Şifa ve Güvenin Temsilcisi
Eski kuşaklar için “Doktor” demek sadece bir meslek unvanı değil; aynı zamanda şifa, güven ve umut demekti. Kendinizi en kötü hissettiğiniz anda size iyilik, moral ve sağlık dağıtan, her dokunuşuyla şefkat hissi veren bir liman demekti. Dr. Osman Gürer de Taşova’da bu güvenin ve şefkatin somut karşılığıydı.
Onu diğerlerinden ayıran, sadece mesleki başarısı değil, aynı zamanda üniversite yıllarında verdiği ahlaki sözdü: Tıp Fakültesi’ni kazandığında “gariban ve fukaradan asla para almayacağım” diyen bir etik anlayışının temsilcisiydi. Bu babacanlık, yalnızca masallarda yaşar sandığımız fedakârlığın gerçek hayattaki kanıtıydı. Bu yüzden yöre halkı onu kısaca “Osman Doktor” ve “Gariban Babası” lakaplarıyla tanıyor, seviyor ve güveniyordu.

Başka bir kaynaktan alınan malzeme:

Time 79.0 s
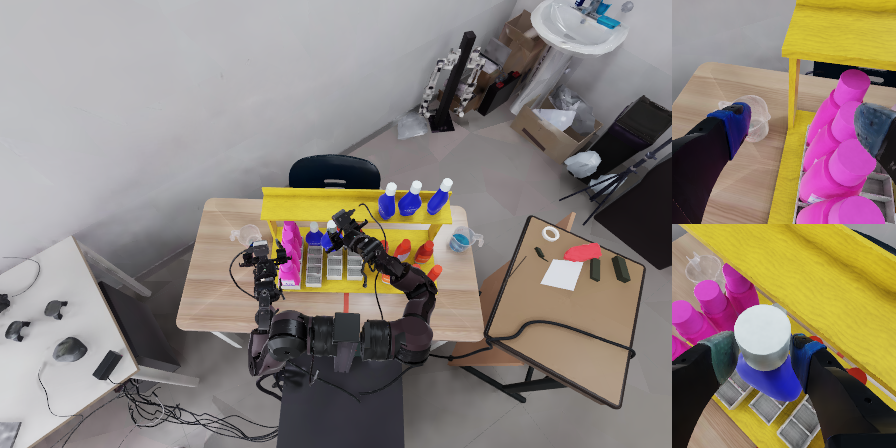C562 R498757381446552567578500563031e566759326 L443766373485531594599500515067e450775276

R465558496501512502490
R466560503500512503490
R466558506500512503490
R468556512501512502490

Tevazu ve Tıbbi Öngörünün Hikayesi
Dr. Osman Gürel’in değeri, yalnızca yardımseverliğinde değil, aynı zamanda tıbbi öngörüsündeydi. Yazarın kendi ifadesiyle, çocukluk ve gençlik yıllarında yaşadığı sağlık sorunlarında ona daima güler yüzüyle teselli vermişti.
Öyle ki, Dr. Osman’ın 1980’li yıllarda koyduğu teşhis, yıllar sonra Cerrahpaşa gibi büyük bir üniversite hastanesinde yoğun tahlil ve araştırmalar neticesinde tıp hocaları tarafından birebir onaylanmıştır. Bu bilgiyi kendisiyle paylaşan hastasına karşı gösterdiği tevazu ise büyüklüğünün bir diğer kanıtıdır; asla “Ben demiştim” dememiş, yine aynı şefkat ve teselliyle destek olmaya çalışmıştır.

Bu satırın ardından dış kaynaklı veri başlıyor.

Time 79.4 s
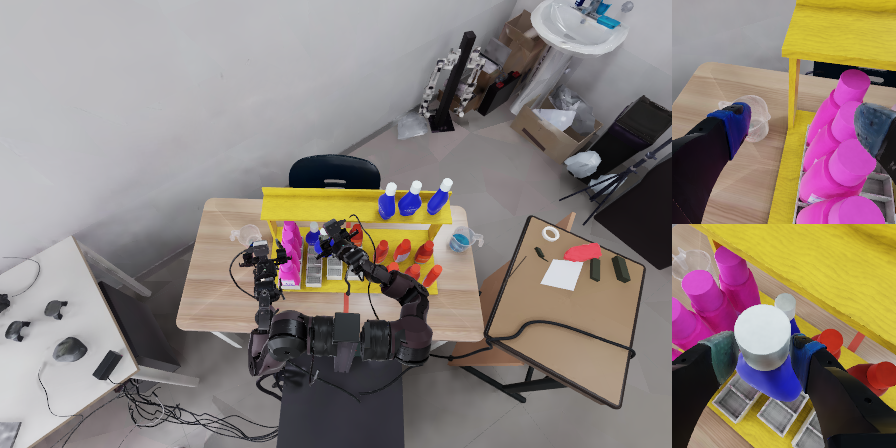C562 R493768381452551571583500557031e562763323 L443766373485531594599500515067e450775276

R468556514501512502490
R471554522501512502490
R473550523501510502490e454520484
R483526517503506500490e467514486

Hayat Boyu Unutulmayacak Hatıralar
Dr. Osman Gürel’in insanlara dokunuşu, para pul hesabı gütmeyen bir samimiyet içeriyordu. Yazarın anlattığı bir başka unutulmaz anı, Trabzon’a gideceği ÖSS sınavı öncesinde gerçekleşir. Uzun yolculuk öncesinde muayene olmak isteyen hastasına ücret sormak yerine, “bu benden sana sınav hediyesi olsun” diyerek birkaç şeker vermesi, onun mesleğini bir ticaretten ziyade, bir gönül borcu olarak gördüğünün en güzel örneklerindendir.

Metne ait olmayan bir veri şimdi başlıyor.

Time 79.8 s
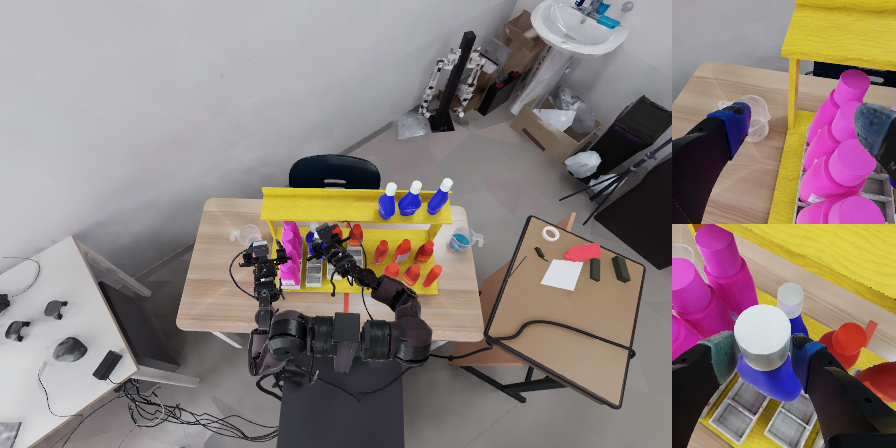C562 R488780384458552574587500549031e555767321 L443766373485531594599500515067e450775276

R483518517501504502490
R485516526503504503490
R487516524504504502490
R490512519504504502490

Bu güzel adamın Taşova ve köylerinde kim bilir daha kaç insanın acısına ortak olduğu, kaç binlerce insana şifa dağıttığı bilinemez.
Binlerce insana şifa dağıtan bir çınarın, kendi hastalığına karşı nihayetinde Rabb’in takdirine boyun eğmesi, hayatın kaçınılmaz bir gerçeğidir. Allah’ın verdiği ömür nihayete erdiğinde yapılacak tek şey, geride kalan o koca izi saygıyla anmaktır.
Taşova’nın yüreğinde büyük bir boşluk bırakan merhum Dr. Osman Gürer’e Allah’tan rahmet diliyor, şifa dağıttığı hastalarının dualarının makamını cennet etmesini temenni ediyoruz. O, sadece bir doktor değil, bir dönemin güven ve vicdan sembolü olarak her daim hatırlanacaktır.